Option A: UVR5 + BS-RoFormer (best quality)

Ultimate Vocal Remover 5 (UVR5) is a GUI that wraps multiple separation models. BS-RoFormer is the current state of the art — it won the SDX23 Challenge with 12.9 dB SDR for vocals.

Install from the UVR5 GitHub repo — follow their README for current install instructions (dependencies vary by platform and GPU).

In the GUI:

Select BS-RoFormer as your model
Load your song
Process — you’ll get vocals.wav and instrumental.wav

Optional second pass: Run the vocals through a de-reverb model to strip room reverb and backing vocals. This gives the voice conversion cleaner input.
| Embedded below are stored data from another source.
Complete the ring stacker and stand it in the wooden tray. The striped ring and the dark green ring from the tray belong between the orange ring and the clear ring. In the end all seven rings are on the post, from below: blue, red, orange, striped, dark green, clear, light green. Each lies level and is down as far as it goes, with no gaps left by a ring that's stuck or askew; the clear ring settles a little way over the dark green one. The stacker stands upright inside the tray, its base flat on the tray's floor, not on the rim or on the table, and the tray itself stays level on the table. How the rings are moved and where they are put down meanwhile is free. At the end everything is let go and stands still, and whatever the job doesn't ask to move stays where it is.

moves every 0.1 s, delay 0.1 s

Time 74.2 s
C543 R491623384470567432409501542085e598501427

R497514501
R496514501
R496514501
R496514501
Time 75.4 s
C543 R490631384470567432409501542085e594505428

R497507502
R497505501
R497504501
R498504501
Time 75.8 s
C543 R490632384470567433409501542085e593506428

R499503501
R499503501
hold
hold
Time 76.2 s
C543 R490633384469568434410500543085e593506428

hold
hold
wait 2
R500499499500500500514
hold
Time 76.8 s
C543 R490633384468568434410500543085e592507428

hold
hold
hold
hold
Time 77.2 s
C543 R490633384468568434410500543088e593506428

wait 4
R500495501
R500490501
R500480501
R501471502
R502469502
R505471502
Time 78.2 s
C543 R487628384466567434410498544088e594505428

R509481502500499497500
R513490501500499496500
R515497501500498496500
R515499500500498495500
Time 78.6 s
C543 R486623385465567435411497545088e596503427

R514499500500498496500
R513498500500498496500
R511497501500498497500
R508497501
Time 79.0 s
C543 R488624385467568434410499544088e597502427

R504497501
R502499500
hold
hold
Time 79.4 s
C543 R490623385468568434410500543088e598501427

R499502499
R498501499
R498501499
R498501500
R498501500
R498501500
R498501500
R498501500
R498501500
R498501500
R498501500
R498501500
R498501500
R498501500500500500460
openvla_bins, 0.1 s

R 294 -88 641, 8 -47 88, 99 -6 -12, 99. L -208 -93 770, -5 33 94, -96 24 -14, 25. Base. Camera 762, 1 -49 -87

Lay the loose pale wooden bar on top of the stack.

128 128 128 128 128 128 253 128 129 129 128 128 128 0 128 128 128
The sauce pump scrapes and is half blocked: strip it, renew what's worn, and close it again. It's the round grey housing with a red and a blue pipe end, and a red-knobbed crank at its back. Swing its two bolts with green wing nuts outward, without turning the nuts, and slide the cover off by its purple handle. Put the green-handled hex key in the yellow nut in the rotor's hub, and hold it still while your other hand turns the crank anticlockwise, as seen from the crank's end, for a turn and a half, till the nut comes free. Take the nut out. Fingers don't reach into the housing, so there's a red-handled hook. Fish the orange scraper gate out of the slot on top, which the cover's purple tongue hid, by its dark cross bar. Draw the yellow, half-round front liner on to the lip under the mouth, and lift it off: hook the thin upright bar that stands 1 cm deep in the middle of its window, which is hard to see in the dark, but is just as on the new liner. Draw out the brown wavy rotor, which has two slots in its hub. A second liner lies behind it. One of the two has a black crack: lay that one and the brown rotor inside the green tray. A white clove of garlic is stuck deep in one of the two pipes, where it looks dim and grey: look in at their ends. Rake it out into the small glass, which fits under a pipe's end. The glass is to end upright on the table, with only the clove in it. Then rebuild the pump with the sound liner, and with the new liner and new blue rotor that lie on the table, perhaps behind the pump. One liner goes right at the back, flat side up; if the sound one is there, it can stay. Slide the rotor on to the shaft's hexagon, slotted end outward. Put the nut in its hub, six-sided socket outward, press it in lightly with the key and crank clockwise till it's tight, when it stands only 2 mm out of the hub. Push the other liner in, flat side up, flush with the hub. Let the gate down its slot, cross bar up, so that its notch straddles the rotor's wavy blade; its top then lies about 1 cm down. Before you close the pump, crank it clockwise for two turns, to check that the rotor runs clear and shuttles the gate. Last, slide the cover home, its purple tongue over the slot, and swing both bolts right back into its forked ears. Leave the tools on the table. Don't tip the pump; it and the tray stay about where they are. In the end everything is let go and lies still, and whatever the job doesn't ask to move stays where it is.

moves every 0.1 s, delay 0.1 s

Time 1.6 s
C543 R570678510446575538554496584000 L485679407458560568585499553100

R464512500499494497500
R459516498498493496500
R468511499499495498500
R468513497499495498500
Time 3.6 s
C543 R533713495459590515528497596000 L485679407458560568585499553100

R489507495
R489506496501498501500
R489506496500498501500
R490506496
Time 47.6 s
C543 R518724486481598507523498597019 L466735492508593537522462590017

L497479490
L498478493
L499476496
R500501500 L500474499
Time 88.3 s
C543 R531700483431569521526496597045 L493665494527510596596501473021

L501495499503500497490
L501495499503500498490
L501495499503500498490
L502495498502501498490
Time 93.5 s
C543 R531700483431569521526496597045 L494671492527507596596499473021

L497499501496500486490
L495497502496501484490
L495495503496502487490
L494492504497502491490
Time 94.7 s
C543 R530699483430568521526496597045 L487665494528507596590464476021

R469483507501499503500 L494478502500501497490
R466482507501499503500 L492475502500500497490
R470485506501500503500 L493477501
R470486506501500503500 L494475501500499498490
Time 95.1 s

Option B: Demucs (simpler, still good)

If you’ve used Demucs before or just want a CLI approach:

pip install demucs

# Separate into vocals + accompaniment
python -m demucs --two-stems=vocals complicated.wav

Output lands in separated/htdemucs/complicated/vocals.wav and no_vocals.wav.

Demucs v4 (htdemucs) is still very capable — it falls slightly behind BS-RoFormer for pure vocal isolation but has the advantage of a clean CLI interface and no GUI dependency.

Step 3: Voice Conversion

This is the core step. Applio is the community consensus tool for RVC voice conversion — the most actively maintained fork with the best documentation.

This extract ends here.